测量肾小球基底膜(GBM)厚度及评估足细胞足突消失百分比(%PFPE)对于非肿瘤性肾脏疾病的诊断至关重要。然而,当肾病理学家使用电子显微镜(EM)图像进行手动评估时,由于缺乏统一标准化的指南,这些评估受到阻碍,导致技术挑战。我们开发了一种基于深度学习(DL)的新型流程,其有潜力减少人为误差并提高GBM厚度及%PFPE量化的一致性和效率。
本研究利用了196张来自肾脏活检的EM图像(代表来自83名受试者的21种不同肾脏疾病),这些图像由3名肾内科医生和2名肾病理学家达成共识进行手动标注,提供GBM、足细胞、红细胞及其他肾小球超微结构的真实标准(GT)掩码。其中,165张图像用于开发两个用于EM图像分割的DL模型(DeepLabV3+和U-Net架构)。随后,在其余31张图像上对模型进行评估并比较分割准确性,通过流程中的算法分析预测的GBM和足细胞掩码,该算法自动测量GBM厚度的校正调和均值(cmGBM)并估计%PFPE。
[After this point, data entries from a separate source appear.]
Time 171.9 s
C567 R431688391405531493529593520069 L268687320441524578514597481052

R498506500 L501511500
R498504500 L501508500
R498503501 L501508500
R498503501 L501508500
将自动测量结果与使用共识GBM和足细胞GT掩码测量的相应cmGBM及估计的%PFPE进行统计学比较。目的是确定这三种方法提供的测量结果之间的差异。使用组内相关系数(ICC)进行统计评估,并使用Bland-Altman图估计GT与基于DL掩码的测量之间的偏差和一致性界限(LoA)。
在31张测试集图像中,DeepLabV3+模型实现了92.8%的全局准确率(gACC)和0.869的加权交并比(wIoU),优于U-Net模型,后者的gACC为88.9%,wIoU为0.800。对于GBM厚度测量,从DeepLabV3+掩码得出的cmGBM与基于GT掩码的测量结果表现出极好的一致性(ICC = 0.991, p < 0.001),而U-Net模型显示出良好的一致性(ICC = 0.881, p < 0.001)。使用DL生成的足细胞掩码获得的%PFPE估计值与基于GT的估计值高度一致,DeepLabV3+和U-Net的ICC值分别为0.926和0.928。Bland-Altman图显示,从DeepLabV3+模型生成的掩码获得的cmGBM和%PFPE存在正偏差,而从U-Net模型生成的掩码获得的cmGBM和%PFPE存在负偏差。然而,在测量cmGBM时,DeepLabV3+掩码提供的LoA范围比U-Net掩码更窄。
本研究强调了人工智能通过提供GBM厚度和%PFPE估计的全面、客观和准确测量来解决EM图像中肾小球超微结构手动评估局限性的潜力。与专家真实标准相比,我们基于DeepLabV3+的流程展示了强大的EM图像分割效率和出色的测量可靠性。有必要进一步完善这种人工智能驱动的方法,以提高肾病理学中人工智能的诊断能力和标准化水平。